Ich höre Stimmen. Jetzt ist so weit. Waller dreht endgültig ab. Luz betritt das Zimmer.
„Ah, der werte Herr schlägt auch schon die Augen auf. Dann brauche ich dich ja nicht zu wecken. Und jetzt hör zu.“
Ich höre Stimmen. Eine der Stimmen sagt meinen Namen. Langsam kommt Strom in den Kopf. Luz reicht mir einen Kaffee. Schluck für Schluck wird die Stromstärke etwas größer und das Licht geht dann auch langsam an. Was ich höre ist das Lokalradio und sie berichten über mich. Allerdings wissen sie nicht, was sie über mich berichten sollen. Woher auch, wer bin ich schon. Allerdings müssen sie wohl über mich berichten. Ich habe für Aufsehen gesorgt. Ich lausche einem inhaltslosen Bericht und muss über den letzten Satz schmunzeln,
„Herr Krawallek war für uns leider bisher nicht zu erreichen. Wir werden uns aber weiter um ein Interview bemühen.“
Dann viel Spaß dabei. Könnten außerordentlich mühsame Bemühungen werden. Und fruchtlose.

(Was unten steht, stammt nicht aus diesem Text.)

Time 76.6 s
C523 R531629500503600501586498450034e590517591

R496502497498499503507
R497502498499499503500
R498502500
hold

„Wir gehen doch nachher zum Weihnachtsmarkt, oder?“
Ich erinnere mich. Wenn auch nur ganz dunkel. Wir hatten darüber gesprochen und ich fürchte, ich habe ja gesagt. Weihnachten ist ja nicht so mein Ding. Weihnachtsmarkt auch nicht. Warum auch immer, Ist eben so. Luz steht aber voll drauf. Wir haben da einen Kompromiss gefunden. Der W-Markt bei uns ist eher mickrig und es ist nicht viel los. Deshalb gehen wir dann ein paar Male in der Saison dort hin. Dann muss ich zumindest nicht auf die großen.

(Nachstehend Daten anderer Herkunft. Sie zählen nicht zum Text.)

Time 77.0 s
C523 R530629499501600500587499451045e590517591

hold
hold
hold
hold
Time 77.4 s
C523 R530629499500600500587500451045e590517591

Heute ist aber anders. Ich will nicht bei uns in die Stadt. Nicht nach gestern. Nicht nach dem Bericht in der WAZ. Nicht nach dem Bericht im Radio.
„Okay, aber nicht bei uns, oder?“
„Wir gehen immer nur bei uns. Das wolltest du so. Dein Wille geschehe. Auch heute.“
Ich sehe dem Schicksal ins Auge. Das Schicksal guckt zurück. Dann grinst es voller Vorfreude.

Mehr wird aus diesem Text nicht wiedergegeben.